Cohin v. F. S. Waters & Co.

83 Ill. App. 387 | Ill. App. Ct. | 1899

Mr. Presiding Justice Sears

delivered the opinion of the court.

Of the several questions raised by the briefs of counsel, we need consider but one, viz., whether a simple contract creditor may file a bill of complaint against an insolvent corporation under the provisions of section 25 of the incorporation act, and, without obtaining any of the relief provided by that section, obtain in lieu thereof relief by having a fraudulent conveyance made by the debtor corporation set aside, and assets, which were thereby conveyed prior to the filing of the bill of complaint, subjected to the satisfaction of the simple contract claim.

It is settled that a simple contract creditor may avail of the provisions of section 25, and may file a bill of complaint to obtain the relief afforded under that statute. Buda F. & M. Co.v. The Columbia Celebration Co., 55 Ill. App. 381.

And such a bill has been referred to as being in the nature of a creditor’s bill and designed to aid creditors in the collection of their debts. Butler Paper Co. v. Robbins, 151 Ill. 588.

• And it has been held that as the enactment contemplates a distribution of all the assets which the insolvent corporation has at the time of the beginning of the suit, therefore a transfer of such assets made after bill of complaint filed and summons served will be set aside in order to effect such distribution of assets. Bailey v. Snyder, 61 Ill. App. 472.

But we are not aware of any adjudicated ease in which it has been held by the Supreme Court, or by this court, that assets not in possession of the insolvent corporation when the bill is filed, but which had been fraudulently transferred prior thereto, can be reached by a simple contract creditor who is proceeding under the provisions of section 25 in question. When the only scope of the proceeding, measured by the relief decreed, is to subject such equitable assets to the satisfaction of the legal claims of such creditors, as is the case here, we are of opinion that the bill can not be thus entertained for such purpose alone, and relief granted which the creditor could not obtain if his bill were appropriately framed for the obtaining of only that relief which is granted. In other words, section 25 of this act does not operate to enlarge the operation of section 49 of the chancery act. A mere contract creditor can not come into a court of equity for the simple purpose of enforcing a legal demand—one which involves the right to a trial at law. Shufeldt v. Boehm, 96 Ill. 560; Goembel v. Arnett, 100 Ill. 34; Dormueil v. Ward, 108 Ill. 216; Gore v. Kramer, 117 Ill. 176; The D. C. & B. R. Mills v. Ledwige, 162 Ill. 305; Ladd v. Judson, 174 Ill. 344.

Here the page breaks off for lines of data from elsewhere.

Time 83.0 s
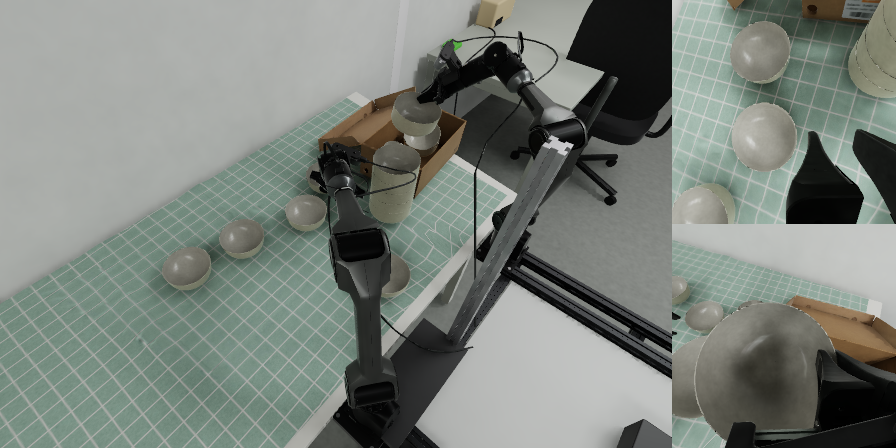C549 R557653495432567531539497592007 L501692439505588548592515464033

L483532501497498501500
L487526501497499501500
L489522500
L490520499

It is argued that because the proceeding here involved the appointment of a receiver, as provided for by section 25, in question, therefore the court might reach and subject to the possession of the receiver all such equitable assets. But the receiver could not assert any right in equity in this behalf which could not be asserted by the general creditors or by the corporation itself. The corporation itself could not invoke the aid of a court of equity to that end, nor could an assignee of such corporation. Bouton v. Dement, 123 Ill. 142; Ide v. Sayer, 129 Ill. 230; The Republic Life Ins. Co. v. Swigert, 135 Ill. 150.

To reach such assets is a right inuring to creditors only, and under our practice to only such creditors as have exhausted their remedy at law.

It follows from the conclusion reached by the court upon this question that it is unnecessary to discuss the evidence or to consider other points which are presented by the briefs in relation thereto.

The decree is reversed and the cause remanded.